A new global research study by Accenture finds that the majority of consumers (61%) are aware of ad blockers, and four in 10 (42%) would pay to remove ad interruptions. The study, released on Monday, polled 28,000 consumers in 28 countries and made general predictions about the ad-blocker phenomenon.
"Ad blockers are a relatively new threat to the digital advertising industry,” said Gavin Mann, Accenture’s global broadcast industry lead. “Consumers are increasingly willing to pay for blockers because too many ads are poorly targeted. In today’s world of personalized content, being forced to watch an ad that has no relevance is a missed opportunity and feels increasingly intrusive on precious screen-time. In fact, simple avoidance of content associated with heavy and repetitive irrelevant advertising will increase as consumer choice and awareness of choice increases.”
The survey finds that young consumers are especially aware of ad blockers compared with older age groups. More than two-thirds (69%) of those aged 18 to 24, and almost the same number (66%) of those between 25 and 34, say they’re aware of ad interruption technologies.
Regionally, ad-blocker awareness is especially pervasive in Latin America (78%) and the Middle East (69%). In addition, consumers in emerging markets are significantly more likely than those in mature markets--47% vs. 34%--to say they plan to pay to eliminate ad interruptions.
Mann said the industry needs to do everything possible to make ads less of an infringement on precious screen time, by building on early successes that deliver targeted, relevant and entertaining ads. He urged the industry to focus on creative that caters to consumers.
Accenture recommends that digital advertising organizations invest in user experience and user interface transformation, production studios and post-production support resources and facilities. Advertisers need to offer value-added creative capabilities and more robust, customized services to consumers.
The findings indicate that digital advertising is under attack, impacting not just advertisers but broadcasters, cable providers, Internet service providers, content creator networks and consumers. The cat-and-mouse game between digital advertisers and ad blocking providers will be a major story as vendors release programmatic solutions backed by powerful analytics engines. These solutions will do a better job of pulling data together from disparate sources and matching ads with specific audiences.
Accenture expects to see programmatic advertising that will travel across devices for a consistent ad experience.

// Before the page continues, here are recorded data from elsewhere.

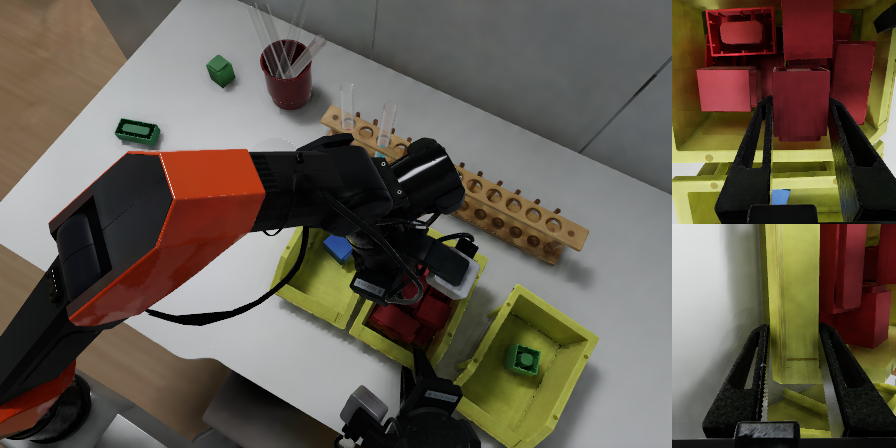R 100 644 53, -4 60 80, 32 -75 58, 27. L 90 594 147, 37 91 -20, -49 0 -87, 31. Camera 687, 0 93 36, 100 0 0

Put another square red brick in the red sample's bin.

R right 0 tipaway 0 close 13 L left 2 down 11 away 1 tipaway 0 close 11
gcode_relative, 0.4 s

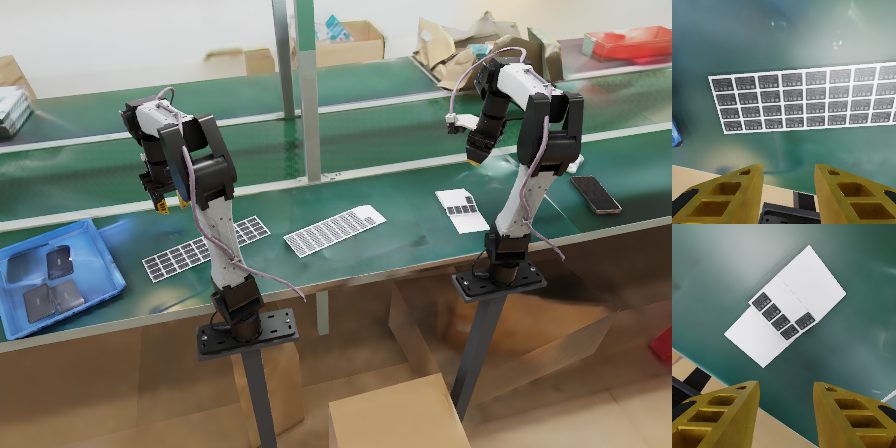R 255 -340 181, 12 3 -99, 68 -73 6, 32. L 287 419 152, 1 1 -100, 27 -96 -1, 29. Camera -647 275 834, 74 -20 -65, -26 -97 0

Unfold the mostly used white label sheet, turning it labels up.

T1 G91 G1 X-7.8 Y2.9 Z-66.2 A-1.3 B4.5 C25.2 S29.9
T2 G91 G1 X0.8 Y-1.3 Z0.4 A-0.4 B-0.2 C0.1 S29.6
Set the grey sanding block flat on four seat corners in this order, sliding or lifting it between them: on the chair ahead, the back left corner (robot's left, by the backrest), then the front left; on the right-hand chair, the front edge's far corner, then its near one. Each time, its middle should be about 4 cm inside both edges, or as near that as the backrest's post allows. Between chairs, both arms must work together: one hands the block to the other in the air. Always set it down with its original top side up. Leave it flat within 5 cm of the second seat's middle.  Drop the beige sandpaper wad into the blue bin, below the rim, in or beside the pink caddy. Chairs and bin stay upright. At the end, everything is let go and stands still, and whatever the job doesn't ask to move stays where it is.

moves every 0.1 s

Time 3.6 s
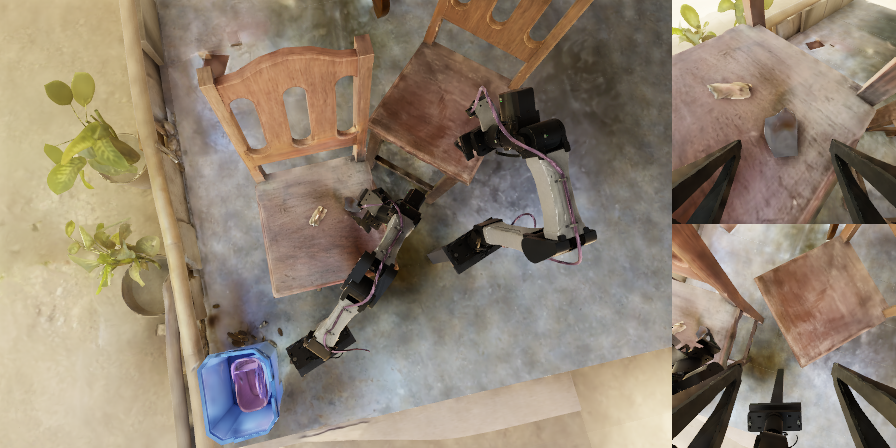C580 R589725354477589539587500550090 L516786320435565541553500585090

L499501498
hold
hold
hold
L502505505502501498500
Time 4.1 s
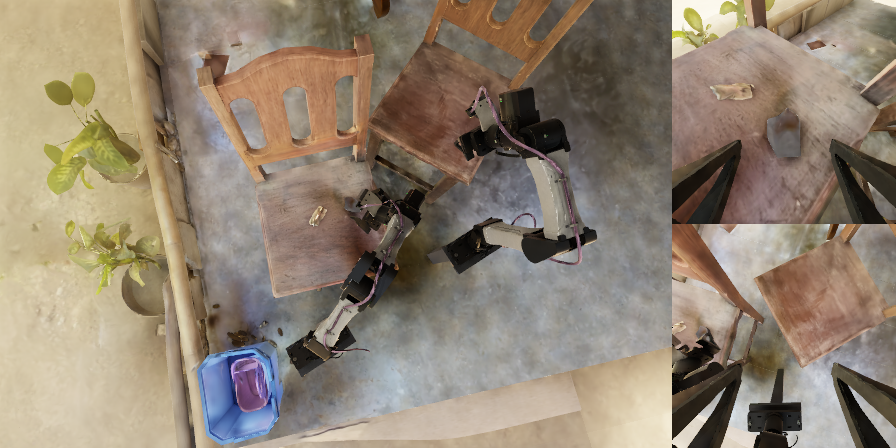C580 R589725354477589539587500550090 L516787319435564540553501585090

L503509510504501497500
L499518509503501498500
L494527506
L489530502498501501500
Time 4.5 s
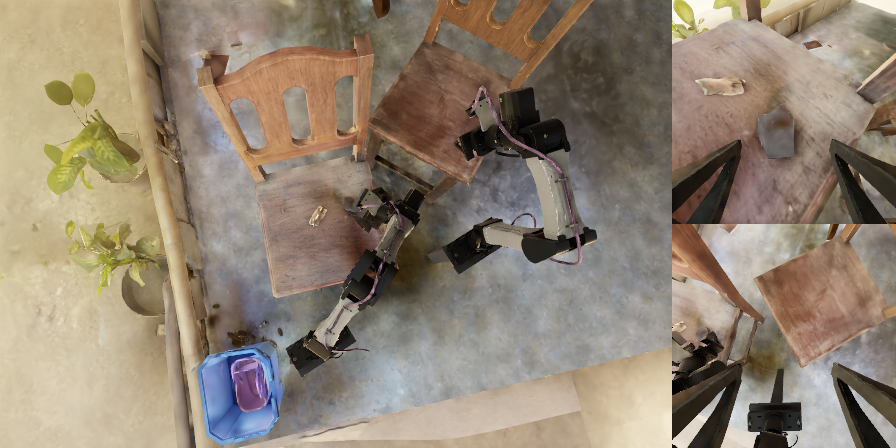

One of Accenture’s takeaways is not to make the mistake of putting the majority of effort into fighting ad blocking; it’s an impossible battle to win. The company suggests it's more important to focus on moving the entire ecosystem forward and making advertising less invasive and more personalized.

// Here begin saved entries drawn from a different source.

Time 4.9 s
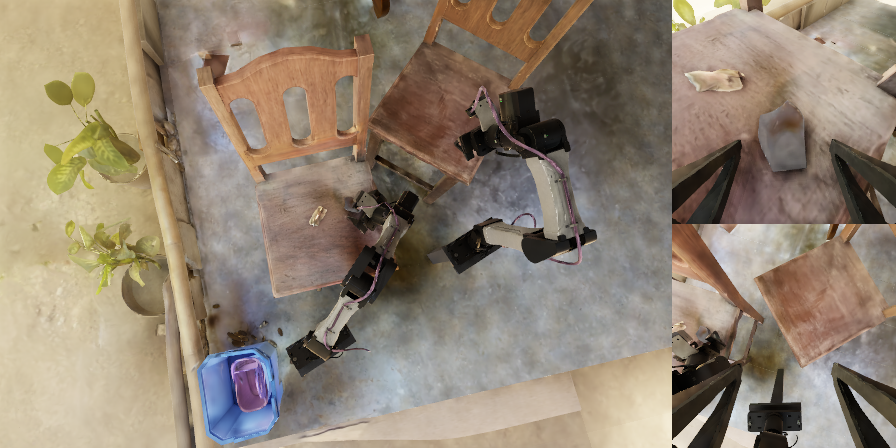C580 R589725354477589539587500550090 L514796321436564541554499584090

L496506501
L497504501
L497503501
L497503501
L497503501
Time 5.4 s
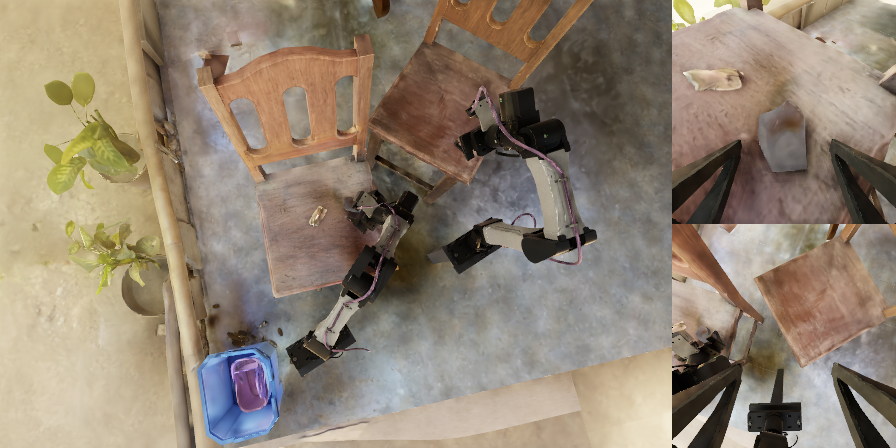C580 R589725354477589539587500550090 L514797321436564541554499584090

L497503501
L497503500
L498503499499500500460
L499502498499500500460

“Find out what the audience is interested in. We’re in the early stages of moving the media relationship from one to many, to one to one,” Mann said.
Of the two suggested solutions, making ads less disruptive and "invasive" is, by far, the one that might slow down the turn to ad blockers---although it may be too late to recoup many fed up digital media users now using blockers. As for making ads more relevant, either by better "targeting" or ad execution, that's not going to have much of an impact unless someone figures out a way to do it across the board---all at once---- which would be a real miracle, in my opinion. If a handful of advertisers start to improve their "game" in this regard while most others do not, how is an ad blocking user going to know about it? It's got to be a major, total industry, push and that requires almost everybody to work in unison. Fat chance.